Friday, November 11, 2022

A day for salutes, and more

 In the den of our quiet home in a quiet part of the world, there's a certificate, framed, propped on one of the bookshelves in the den. I'm looking at it, this gray November morning. It isn't hard: I turn my head and there it is, about two feet to the left of where I sit writing this.

The certificate is from the local chapter of the Korean War Veterans Association, thanking me for a handful of columns I wrote 25 or so years ago about their efforts to get a Korean War memorial built. It's signed by the group's president, John Settle, a wonderful gentleman who was up on Chosin Reservoir when the Chinese came pouring across the Yalu in the icebox  winter of 1950.

Frozen Chosin, the survivors called it. John's souvenir was a nasty case of frostbite, of which he was reminded every time the weather turned frigid. The bottom of his feet would knot up in hard little balls. It didn't sound like three rings of fun for him.

I'm guessing John's probably gone now, as are a lot of those vets I got to know. It's been almost three decades, after all, and none of them were young then.

But I'm looking at the certificate they gave me and thinking about them because today is Veterans Day, and also Armistice Day. I think of it as the latter because I'm a history nerd, and World War I -- four years of pointless slaughter on an industrial scale -- has for some reason always held a particular fascination for me. So the moment the armistice ending it went into effect, at the 11th hour of the 11th day of the 11th month, resonates.

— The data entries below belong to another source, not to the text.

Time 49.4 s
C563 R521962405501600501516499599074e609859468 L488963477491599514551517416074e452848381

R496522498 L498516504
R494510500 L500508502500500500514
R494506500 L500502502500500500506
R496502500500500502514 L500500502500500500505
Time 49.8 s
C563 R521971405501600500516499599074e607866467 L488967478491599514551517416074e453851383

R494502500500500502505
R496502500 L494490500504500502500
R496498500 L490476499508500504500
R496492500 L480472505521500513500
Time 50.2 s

In any event, on this day I always conflate remembrance of that war with saluting those who fought all our wars, or who wear or have worn the uniform. And I've taken to reposting something I wrote several years ago on this day, because it seems to sum it all up.

Here it is:

Every year on Veterans Day I go back there, in my mind. It's been 17 years now since I toured the American sector of the Western Front in France, but on this day it always feels like I can reach out and touch it. It feels as near as my next breath.

These days, in that place where American boys fought and died in the autumn of 1918, there are neat green cemeteries from the Argonne to Thiaucourt, row upon row of white crosses arrayed in the geometry of remembrance. And, amid fields of wheat and the crumbling remains of ancient pillboxes, there is an immense dome of gleaming white marble.

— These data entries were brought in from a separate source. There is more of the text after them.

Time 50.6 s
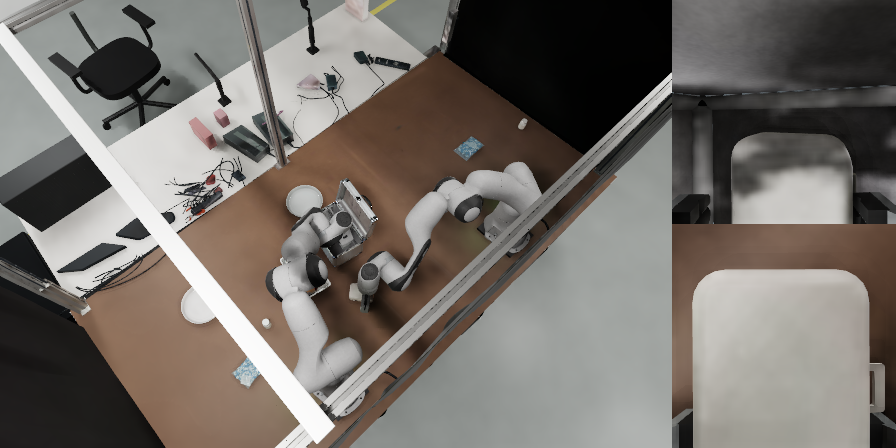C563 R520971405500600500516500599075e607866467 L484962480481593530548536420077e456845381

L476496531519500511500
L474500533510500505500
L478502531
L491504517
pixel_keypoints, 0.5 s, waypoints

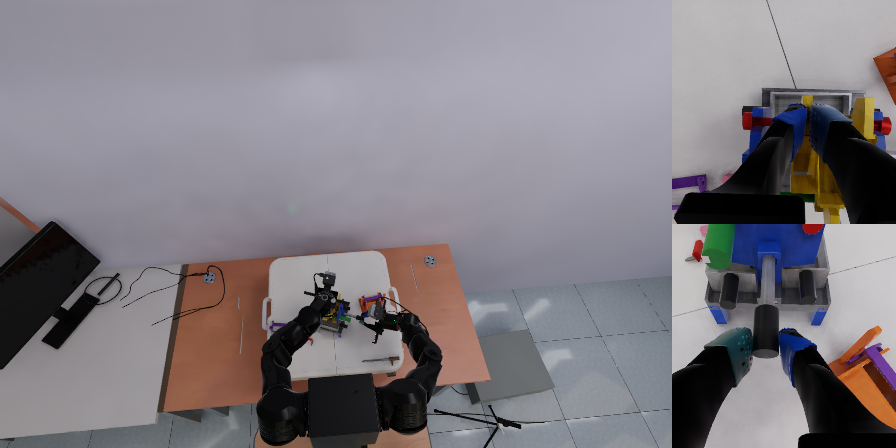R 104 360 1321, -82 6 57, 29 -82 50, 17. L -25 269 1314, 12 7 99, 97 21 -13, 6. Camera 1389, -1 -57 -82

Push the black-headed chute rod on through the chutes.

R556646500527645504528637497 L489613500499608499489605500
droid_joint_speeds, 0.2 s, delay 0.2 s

Built in 1931 atop an escarpment called Montsec, it commands what was the old St. Mihiel salient, and now is just quiet French farmland. But though it commemorates the first major American operation of the Great War, hardly any Americans ever visit, or perhaps know it exists.

I always wonder why that is so, when I think of that place on Veterans Day. And I always will.

It's an old bromide that we can never thank our veterans enough for their service, and yet somehow we always fall short. If we remember what they did for us in Normandy or Fallujah or on Iwo Jima or Okinawa, we just as readily forget sometimes what they did in Belleau Wood or Frozen Chosin or the killing fields of the Ia Drang Valley. And, more shamefully, we especially forget when they return home.

I met my share of veterans, in my four decades as a journalist. I met Korean veterans and Vietnam veterans and, once, 27 years ago in the living room of a modest home near Georgetown Square, a vet who survived both Tarawa and Okinawa in World War II. 

I also met a man who, when he was 23 years old, was shooting down Nazi jets over Europe in a P-51 Mustang. His name was Chuck Yeager, and perhaps you've heard about what he did later on, something involving the sound barrier. 

In all cases, they were men who'd seen and done things no human being should ever see or do, and they talked about those things only with the greatest reluctance. It was not that they didn't remember. It' was that they were unfailingly polite, and didn't wish to burden us with old fantastical tales. 

I guess it felt too much to them like bragging about things no one should ever brag about.

Everyone who has ever experienced war in closeup knows how true that is. They leave the bragging to fools and charlatans who, when it was their turn to serve, hid under their beds. One of them, a swaggering gasbag of no particular merit, once famously mocked a decorated Vietnam War POW for being captured. 

I won't think about him today. I'll think instead about the no-big-deal humility of Chuck Yeager, and the quiet dignity of the Korean War vets I met a quarter century ago, and of so many other men and women of so much more quality and consequence.

Thank you, gentlemen and ladies. Thank you for you service, and for your example.